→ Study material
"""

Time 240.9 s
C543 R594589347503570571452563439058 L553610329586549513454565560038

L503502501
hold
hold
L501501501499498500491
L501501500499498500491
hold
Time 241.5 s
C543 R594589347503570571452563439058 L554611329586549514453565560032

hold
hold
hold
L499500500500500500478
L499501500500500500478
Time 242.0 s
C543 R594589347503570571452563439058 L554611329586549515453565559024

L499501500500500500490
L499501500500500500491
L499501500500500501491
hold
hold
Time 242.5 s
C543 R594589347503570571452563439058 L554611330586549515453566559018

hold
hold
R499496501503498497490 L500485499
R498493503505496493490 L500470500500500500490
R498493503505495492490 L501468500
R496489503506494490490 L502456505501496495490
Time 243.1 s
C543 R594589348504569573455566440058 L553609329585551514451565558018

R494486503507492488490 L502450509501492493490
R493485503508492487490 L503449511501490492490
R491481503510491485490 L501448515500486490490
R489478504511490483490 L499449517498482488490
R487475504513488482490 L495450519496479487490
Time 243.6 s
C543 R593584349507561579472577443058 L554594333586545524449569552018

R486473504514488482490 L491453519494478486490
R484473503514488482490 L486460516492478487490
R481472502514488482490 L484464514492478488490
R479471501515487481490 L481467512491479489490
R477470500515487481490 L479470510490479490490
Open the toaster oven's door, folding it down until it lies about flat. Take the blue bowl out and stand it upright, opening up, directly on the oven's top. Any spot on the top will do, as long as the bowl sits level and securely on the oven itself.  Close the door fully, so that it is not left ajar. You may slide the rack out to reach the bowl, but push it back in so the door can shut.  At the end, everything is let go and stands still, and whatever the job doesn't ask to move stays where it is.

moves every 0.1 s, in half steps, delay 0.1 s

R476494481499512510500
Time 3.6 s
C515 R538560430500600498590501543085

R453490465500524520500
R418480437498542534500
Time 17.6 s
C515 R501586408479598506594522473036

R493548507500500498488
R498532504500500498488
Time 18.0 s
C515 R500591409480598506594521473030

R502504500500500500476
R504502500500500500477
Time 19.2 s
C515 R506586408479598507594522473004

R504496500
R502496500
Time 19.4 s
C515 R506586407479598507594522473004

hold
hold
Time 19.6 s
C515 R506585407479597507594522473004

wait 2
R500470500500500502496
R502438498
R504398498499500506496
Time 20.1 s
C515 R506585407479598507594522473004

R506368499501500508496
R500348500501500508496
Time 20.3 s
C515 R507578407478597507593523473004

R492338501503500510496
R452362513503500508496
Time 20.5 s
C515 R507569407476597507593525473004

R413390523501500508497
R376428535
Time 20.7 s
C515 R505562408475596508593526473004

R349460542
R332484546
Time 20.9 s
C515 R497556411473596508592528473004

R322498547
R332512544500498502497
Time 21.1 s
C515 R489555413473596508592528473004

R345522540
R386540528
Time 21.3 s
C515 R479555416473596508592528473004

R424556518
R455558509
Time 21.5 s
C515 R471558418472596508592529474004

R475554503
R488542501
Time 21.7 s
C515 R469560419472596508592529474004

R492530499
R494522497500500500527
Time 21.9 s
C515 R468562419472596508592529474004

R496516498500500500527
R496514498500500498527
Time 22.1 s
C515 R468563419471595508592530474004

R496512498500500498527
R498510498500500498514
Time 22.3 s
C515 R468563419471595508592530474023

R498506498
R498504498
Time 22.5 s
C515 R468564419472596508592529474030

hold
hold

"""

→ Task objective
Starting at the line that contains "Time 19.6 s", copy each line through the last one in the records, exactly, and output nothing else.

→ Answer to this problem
Time 19.6 s
C515 R506585407479597507594522473004

wait 2
R500470500500500502496
R502438498
R504398498499500506496
Time 20.1 s
C515 R506585407479598507594522473004

R506368499501500508496
R500348500501500508496
Time 20.3 s
C515 R507578407478597507593523473004

R492338501503500510496
R452362513503500508496
Time 20.5 s
C515 R507569407476597507593525473004

R413390523501500508497
R376428535
Time 20.7 s
C515 R505562408475596508593526473004

R349460542
R332484546
Time 20.9 s
C515 R497556411473596508592528473004

R322498547
R332512544500498502497
Time 21.1 s
C515 R489555413473596508592528473004

R345522540
R386540528
Time 21.3 s
C515 R479555416473596508592528473004

R424556518
R455558509
Time 21.5 s
C515 R471558418472596508592529474004

R475554503
R488542501
Time 21.7 s
C515 R469560419472596508592529474004

R492530499
R494522497500500500527
Time 21.9 s
C515 R468562419472596508592529474004

R496516498500500500527
R496514498500500498527
Time 22.1 s
C515 R468563419471595508592530474004

R496512498500500498527
R498510498500500498514
Time 22.3 s
C515 R468563419471595508592530474023

R498506498
R498504498
Time 22.5 s
C515 R468564419472596508592529474030

hold
hold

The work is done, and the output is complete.